In a Joint Legislative Audit and Review Commission report released today to the governor and General Assembly of Virginia, it highlighted the efficiency and effectiveness of K-12 spending and stated, among its conclusions, that K-12 spending has dropped over the last decade in Virginia Beach and across the state.
What it found: Virginia is at about the national average when it comes to K-12 spending, above average in local funding and student achievement, with the state being near the national average in total spending per student on K-12 education, but to no one’s surprise, “divisions spend less to educate each student than a decade ago” – seven percent less in fiscal year 2014 than the average state school division spent in fiscal year 2005, with 95 percent of students educated in divisions spending less per student, which the report notes is not unique to Virginia or K-12 education.
Non-instructional spending dropped more than on the instructional side.
Virginia Education Association president Meg Gruber told the Richmond Times-Dispatch that localities can’t afford to give any more.
“We’re seeing the report verify that our school systems are under extreme stress.”
In Virginia Beach, per-pupil spending averaged $11,047 in FY 2005 and went up to $12,177 in FY 2009, but between FY 2009 and FY 2014, it dropped to $10,729. The FY 2005-2014 decline represented 2.9 percent, but the FY 2009-2014 decline represented 11.9 percent.
The percentage of students the report says are living in poverty in Virginia Beach has also gone up, from 17,814 students (24 percent) in FY 2005 to 23,464 in FY 2014 (33.8 percent).
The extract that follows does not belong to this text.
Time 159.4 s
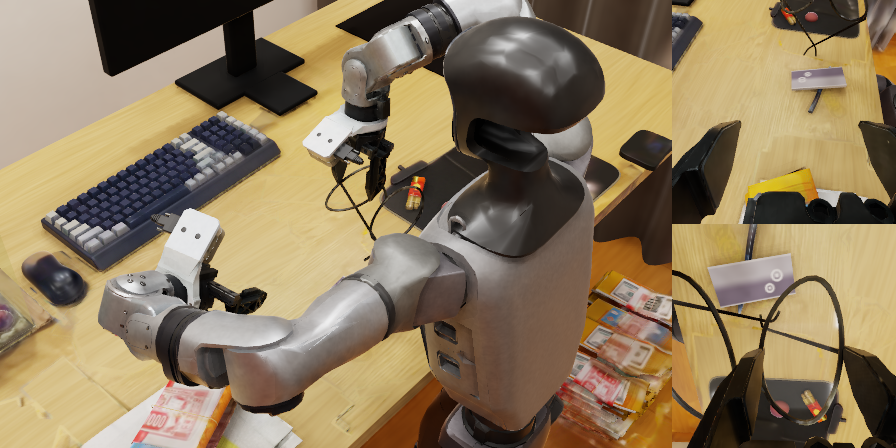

The source of the data comes from a JLARC staff analysis of data from the Virginia Department of Education, measuring poverty as the percentage of students qualifying for free or reduced price lunch through the National School Lunch Program.
The report stated Virginia teacher salaries ranked 29th of 50 states, as well as the District of Columbia.
The average salary reported for Virginia, $49,800, was below the U.S. average of $56,600, and below most mid-Atlantic states. The state’s average teaching salary has consistently been below the national average. Average teacher salaries, however, have declined in most states over the past decade, after adjusting for inflation.
There’s much more in the report. Read the entire report here, and stay tuned to this post for more.
Daily Press: JLARC finds downtrend in K-12 spending
The report dovetails nicely with Gov. Terry McAuliffe’s stated plans to call for more K-12 funding in his upcoming budget, and his Secretary of Education made a bee line into that argument Monday, after the JLARC report had been presented to legislators.
The Daily Press story notes that Senate Majority Leader Thomas K. “Tommy” Norment asked state Education Secretary Anne Holton, if she had an extra $100 million (in theory), what would she do with it. She said she would first have the money appropriated to “schools in high poverty areas.”
Richmond Times-Dispatch: JLARC: Spending drop squeezes schools
Holton described “a trifecta of challenges” — reduced resources, more students who require extra effort to teach, and higher expectations for success. “I am concerned we will not continue to maintain our high-quality education if we continue to starve” local school divisions, she said.